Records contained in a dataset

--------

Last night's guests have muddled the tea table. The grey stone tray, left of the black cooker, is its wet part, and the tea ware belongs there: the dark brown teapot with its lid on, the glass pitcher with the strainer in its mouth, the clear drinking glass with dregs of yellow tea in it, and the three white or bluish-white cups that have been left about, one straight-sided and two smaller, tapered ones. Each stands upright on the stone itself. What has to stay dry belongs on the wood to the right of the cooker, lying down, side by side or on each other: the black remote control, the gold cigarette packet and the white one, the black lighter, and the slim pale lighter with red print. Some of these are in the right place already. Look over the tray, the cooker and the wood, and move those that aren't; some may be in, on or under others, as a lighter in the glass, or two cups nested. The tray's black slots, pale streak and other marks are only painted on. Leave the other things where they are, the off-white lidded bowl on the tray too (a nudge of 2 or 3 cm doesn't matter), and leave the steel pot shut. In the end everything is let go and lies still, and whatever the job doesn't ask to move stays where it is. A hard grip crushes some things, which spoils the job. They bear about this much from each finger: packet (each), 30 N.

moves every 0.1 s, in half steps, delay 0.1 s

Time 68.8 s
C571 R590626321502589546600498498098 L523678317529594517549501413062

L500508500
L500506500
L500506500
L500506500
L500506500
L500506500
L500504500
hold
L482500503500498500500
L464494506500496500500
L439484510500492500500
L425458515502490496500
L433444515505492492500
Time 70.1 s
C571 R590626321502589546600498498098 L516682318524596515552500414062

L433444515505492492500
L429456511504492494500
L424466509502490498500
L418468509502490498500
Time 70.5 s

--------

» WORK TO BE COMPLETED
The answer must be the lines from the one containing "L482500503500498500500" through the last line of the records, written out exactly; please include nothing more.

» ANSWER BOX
L482500503500498500500
L464494506500496500500
L439484510500492500500
L425458515502490496500
L433444515505492492500
Time 70.1 s
C571 R590626321502589546600498498098 L516682318524596515552500414062

L433444515505492492500
L429456511504492494500
L424466509502490498500
L418468509502490498500
Time 70.5 s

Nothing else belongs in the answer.